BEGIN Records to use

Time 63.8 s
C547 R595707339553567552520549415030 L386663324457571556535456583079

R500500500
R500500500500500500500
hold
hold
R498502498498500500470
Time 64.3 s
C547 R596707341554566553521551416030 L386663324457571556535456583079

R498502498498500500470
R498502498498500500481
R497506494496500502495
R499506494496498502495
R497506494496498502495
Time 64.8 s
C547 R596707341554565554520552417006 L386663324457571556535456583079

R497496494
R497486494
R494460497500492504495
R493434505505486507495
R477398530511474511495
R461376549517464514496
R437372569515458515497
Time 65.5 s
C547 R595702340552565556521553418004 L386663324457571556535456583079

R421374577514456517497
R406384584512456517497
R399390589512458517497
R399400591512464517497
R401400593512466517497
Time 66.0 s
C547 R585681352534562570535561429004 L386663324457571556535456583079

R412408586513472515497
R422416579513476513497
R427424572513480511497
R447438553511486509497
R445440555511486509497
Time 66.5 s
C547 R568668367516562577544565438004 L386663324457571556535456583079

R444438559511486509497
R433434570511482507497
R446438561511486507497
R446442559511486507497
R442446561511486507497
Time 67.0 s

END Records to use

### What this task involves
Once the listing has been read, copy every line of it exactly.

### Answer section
Time 63.8 s
C547 R595707339553567552520549415030 L386663324457571556535456583079

R500500500
R500500500500500500500
hold
hold
R498502498498500500470
Time 64.3 s
C547 R596707341554566553521551416030 L386663324457571556535456583079

R498502498498500500470
R498502498498500500481
R497506494496500502495
R499506494496498502495
R497506494496498502495
Time 64.8 s
C547 R596707341554565554520552417006 L386663324457571556535456583079

R497496494
R497486494
R494460497500492504495
R493434505505486507495
R477398530511474511495
R461376549517464514496
R437372569515458515497
Time 65.5 s
C547 R595702340552565556521553418004 L386663324457571556535456583079

R421374577514456517497
R406384584512456517497
R399390589512458517497
R399400591512464517497
R401400593512466517497
Time 66.0 s
C547 R585681352534562570535561429004 L386663324457571556535456583079

R412408586513472515497
R422416579513476513497
R427424572513480511497
R447438553511486509497
R445440555511486509497
Time 66.5 s
C547 R568668367516562577544565438004 L386663324457571556535456583079

R444438559511486509497
R433434570511482507497
R446438561511486507497
R446442559511486507497
R442446561511486507497
Time 67.0 s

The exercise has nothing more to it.